Xue Zhaofeng, Sun Ying, Tong Guiyuan, Wang Zhaojie, Zhao Xinzhuo
Department of Electrical Engineering, Shenyang University of Technology, Shenyang, China.
Department of Radiation Medicine, General Hospital of Northern Theater Command, Shenyang, China.
Quant Imaging Med Surg. 2025 Jun 6;15(6):4896-4909. doi: 10.21037/qims-24-2008. Epub 2025 Jun 3.
A precise pulmonary vessel segmentation algorithm serves as a powerful auxiliary tool for physicians, enabling them to diagnose various pulmonary diseases with greater accuracy and efficiency. This technology also customizes rational treatment plans tailored to individual patients, alleviating their burden and effectively reducing unnecessary medical resource waste. This study proposes a cascaded algorithm to improve the accuracy of pulmonary vessel segmentation in computed tomography (CT) images.
This study presents a cascaded model integrating convolutional networks for biomedical image segmentation (U-Net) and parameter-adaptive fully connected conditional random fields (PA-FCCRFs) to efficiently extract pulmonary vessels in CT images. In the initial phase, U-Net is employed to preliminarily segment pulmonary vessels in the lung region. However, convolutional neural network (CNN) with local receptive fields struggles to effectively model long-distance pixel dependencies, often leading to mis-segmentation of lung tissues. To address this issue, we incorporate fully connected conditional random fields (FCCRFs) into the framework for refined segmentation. With fully connected structure, FCCRFs can model dependencies between each pixel and all the other pixels. Moreover, Bayesian optimization is employed to automatically tune internal parameters for optimal performance.

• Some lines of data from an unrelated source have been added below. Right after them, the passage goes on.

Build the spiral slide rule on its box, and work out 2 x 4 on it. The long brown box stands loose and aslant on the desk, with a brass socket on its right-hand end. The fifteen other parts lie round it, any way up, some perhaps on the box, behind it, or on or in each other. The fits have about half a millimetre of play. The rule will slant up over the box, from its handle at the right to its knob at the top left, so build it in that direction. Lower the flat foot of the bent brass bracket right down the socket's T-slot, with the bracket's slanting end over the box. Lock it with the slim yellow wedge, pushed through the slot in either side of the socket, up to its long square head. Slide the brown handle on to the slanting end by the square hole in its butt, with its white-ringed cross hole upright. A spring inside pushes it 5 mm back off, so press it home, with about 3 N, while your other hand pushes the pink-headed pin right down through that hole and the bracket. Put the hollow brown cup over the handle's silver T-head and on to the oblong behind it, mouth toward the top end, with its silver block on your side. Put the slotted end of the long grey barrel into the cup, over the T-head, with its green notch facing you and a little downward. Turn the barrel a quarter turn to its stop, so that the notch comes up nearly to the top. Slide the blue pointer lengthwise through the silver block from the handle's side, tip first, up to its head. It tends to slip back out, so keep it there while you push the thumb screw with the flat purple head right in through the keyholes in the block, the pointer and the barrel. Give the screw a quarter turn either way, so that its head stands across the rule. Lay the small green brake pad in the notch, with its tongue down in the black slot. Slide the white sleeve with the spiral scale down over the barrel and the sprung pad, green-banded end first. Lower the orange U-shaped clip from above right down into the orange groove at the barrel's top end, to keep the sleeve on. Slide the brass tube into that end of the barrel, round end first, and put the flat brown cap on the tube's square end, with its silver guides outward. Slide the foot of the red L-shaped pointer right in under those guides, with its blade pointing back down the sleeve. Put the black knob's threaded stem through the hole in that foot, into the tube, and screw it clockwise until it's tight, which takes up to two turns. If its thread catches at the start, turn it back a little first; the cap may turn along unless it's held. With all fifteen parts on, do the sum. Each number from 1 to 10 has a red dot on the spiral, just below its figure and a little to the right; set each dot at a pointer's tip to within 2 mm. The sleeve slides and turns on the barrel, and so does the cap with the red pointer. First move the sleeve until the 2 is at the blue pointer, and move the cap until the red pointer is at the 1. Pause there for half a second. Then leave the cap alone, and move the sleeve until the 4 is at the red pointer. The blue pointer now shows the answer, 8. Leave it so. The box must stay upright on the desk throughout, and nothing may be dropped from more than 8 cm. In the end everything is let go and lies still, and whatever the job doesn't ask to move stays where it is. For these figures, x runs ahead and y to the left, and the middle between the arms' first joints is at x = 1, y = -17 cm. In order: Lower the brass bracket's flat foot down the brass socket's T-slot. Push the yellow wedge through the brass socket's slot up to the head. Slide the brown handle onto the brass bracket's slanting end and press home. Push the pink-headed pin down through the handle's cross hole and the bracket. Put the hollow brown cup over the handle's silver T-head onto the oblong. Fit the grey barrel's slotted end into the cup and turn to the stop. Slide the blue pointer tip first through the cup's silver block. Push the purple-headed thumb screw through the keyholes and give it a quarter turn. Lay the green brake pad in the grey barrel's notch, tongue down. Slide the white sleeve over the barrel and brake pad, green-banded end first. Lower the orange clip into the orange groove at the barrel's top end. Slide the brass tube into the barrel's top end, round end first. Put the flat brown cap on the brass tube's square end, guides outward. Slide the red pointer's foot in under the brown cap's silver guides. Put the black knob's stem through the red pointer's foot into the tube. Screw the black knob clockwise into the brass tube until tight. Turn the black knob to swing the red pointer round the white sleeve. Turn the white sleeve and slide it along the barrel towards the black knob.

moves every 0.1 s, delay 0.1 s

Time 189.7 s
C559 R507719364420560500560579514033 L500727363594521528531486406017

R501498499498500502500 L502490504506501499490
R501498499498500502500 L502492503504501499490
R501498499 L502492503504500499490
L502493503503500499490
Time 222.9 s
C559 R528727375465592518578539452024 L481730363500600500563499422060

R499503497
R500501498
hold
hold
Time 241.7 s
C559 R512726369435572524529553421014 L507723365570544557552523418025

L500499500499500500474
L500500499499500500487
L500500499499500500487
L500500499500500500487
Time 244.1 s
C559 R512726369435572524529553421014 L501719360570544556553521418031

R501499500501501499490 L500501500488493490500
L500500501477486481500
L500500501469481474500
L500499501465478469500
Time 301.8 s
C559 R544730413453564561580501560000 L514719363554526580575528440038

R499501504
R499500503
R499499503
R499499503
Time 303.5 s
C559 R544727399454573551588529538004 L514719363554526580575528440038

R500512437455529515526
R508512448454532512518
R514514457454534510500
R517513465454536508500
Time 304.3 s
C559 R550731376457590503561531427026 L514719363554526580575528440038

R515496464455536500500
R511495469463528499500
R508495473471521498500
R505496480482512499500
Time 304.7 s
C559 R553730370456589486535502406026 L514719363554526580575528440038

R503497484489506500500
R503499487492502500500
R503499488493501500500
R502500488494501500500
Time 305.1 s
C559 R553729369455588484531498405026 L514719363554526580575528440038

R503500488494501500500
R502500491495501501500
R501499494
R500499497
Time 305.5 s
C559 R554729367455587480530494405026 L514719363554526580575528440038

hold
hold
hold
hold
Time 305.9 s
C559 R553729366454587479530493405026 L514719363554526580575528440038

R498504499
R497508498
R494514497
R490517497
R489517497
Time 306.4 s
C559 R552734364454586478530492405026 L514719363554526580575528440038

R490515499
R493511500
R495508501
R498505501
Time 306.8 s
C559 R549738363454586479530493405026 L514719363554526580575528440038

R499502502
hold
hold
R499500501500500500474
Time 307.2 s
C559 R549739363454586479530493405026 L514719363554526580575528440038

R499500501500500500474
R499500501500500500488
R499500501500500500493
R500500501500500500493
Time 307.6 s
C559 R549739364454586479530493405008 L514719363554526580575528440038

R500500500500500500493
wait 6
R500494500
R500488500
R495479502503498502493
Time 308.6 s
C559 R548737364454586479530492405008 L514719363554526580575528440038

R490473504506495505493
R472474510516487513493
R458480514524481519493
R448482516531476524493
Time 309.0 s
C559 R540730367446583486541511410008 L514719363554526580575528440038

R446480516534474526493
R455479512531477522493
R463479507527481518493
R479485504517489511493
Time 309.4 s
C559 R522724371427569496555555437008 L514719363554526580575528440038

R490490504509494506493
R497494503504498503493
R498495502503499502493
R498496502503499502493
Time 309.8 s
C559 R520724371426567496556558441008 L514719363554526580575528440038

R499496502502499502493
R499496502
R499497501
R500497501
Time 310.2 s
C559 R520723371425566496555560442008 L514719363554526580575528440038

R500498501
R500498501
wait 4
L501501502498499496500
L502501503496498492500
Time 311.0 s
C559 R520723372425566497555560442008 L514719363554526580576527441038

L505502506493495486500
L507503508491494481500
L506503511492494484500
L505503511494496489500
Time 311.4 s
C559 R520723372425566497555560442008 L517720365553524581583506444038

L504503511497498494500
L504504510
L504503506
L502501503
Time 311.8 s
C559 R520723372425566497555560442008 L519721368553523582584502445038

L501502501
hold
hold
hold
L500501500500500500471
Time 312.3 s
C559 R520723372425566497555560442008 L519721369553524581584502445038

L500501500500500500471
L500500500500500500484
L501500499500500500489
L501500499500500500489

Our method demonstrates significant improvements in pulmonary vessel segmentation outcomes, with the Precision increasing from 73.14±10.67 to 90.24±4.63, F1 improving from 82.67±6.86 to 91.85±3.41, and Hausdorff distance decreasing from 35.12±6.04 to 30.86±2.71. To validate the cascaded PA-FCCRFs strategy, we preliminarily segment pulmonary vessels using AH-Net and V-Net, followed by optimization using PA-FCCRFs. Experimental results showcase substantial enhancements in the accuracy of CNN-based vascular segmentation after PA-FCCRFs optimization.
These findings validate that the cascaded PA-FCCRFs approach effectively segments pulmonary vessels, supporting the diagnosis of pulmonary diseases and promising applications in clinical settings.
精确的肺血管分割算法是医生的有力辅助工具,能使他们更准确、高效地诊断各种肺部疾病。该技术还能为个体患者定制合理的治疗方案,减轻其负担并有效减少不必要的医疗资源浪费。本研究提出一种级联算法,以提高计算机断层扫描(CT)图像中肺血管分割的准确性。
本研究提出一种级联模型,该模型整合了用于生物医学图像分割的卷积网络(U-Net)和参数自适应全连接条件随机场(PA-FCCRFs),以有效提取CT图像中的肺血管。在初始阶段,使用U-Net对肺区域的肺血管进行初步分割。然而,具有局部感受野的卷积神经网络(CNN)难以有效建模远距离像素依赖关系,常导致肺组织分割错误。为解决此问题,我们将全连接条件随机场(FCCRFs)纳入框架进行精细分割。FCCRFs具有全连接结构,可对每个像素与所有其他像素之间的依赖关系进行建模。此外,采用贝叶斯优化自动调整内部参数以实现最佳性能。
我们的方法在肺血管分割结果上有显著改善,精确率从73.14±10.67提高到90.24±4.63,F1从82.67±6.86提高到91.85±3.41,豪斯多夫距离从35.12±6.04减小到30.86±2.71。为验证级联PA-FCCRFs策略,我们先用AH-Net和V-Net对肺血管进行初步分割,然后用PA-FCCRFs进行优化。实验结果表明,PA-FCCRFs优化后基于CNN的血管分割准确性有显著提高。
这些发现证实级联PA-FCCRFs方法能有效分割肺血管,支持肺部疾病诊断,并在临床环境中有广阔应用前景。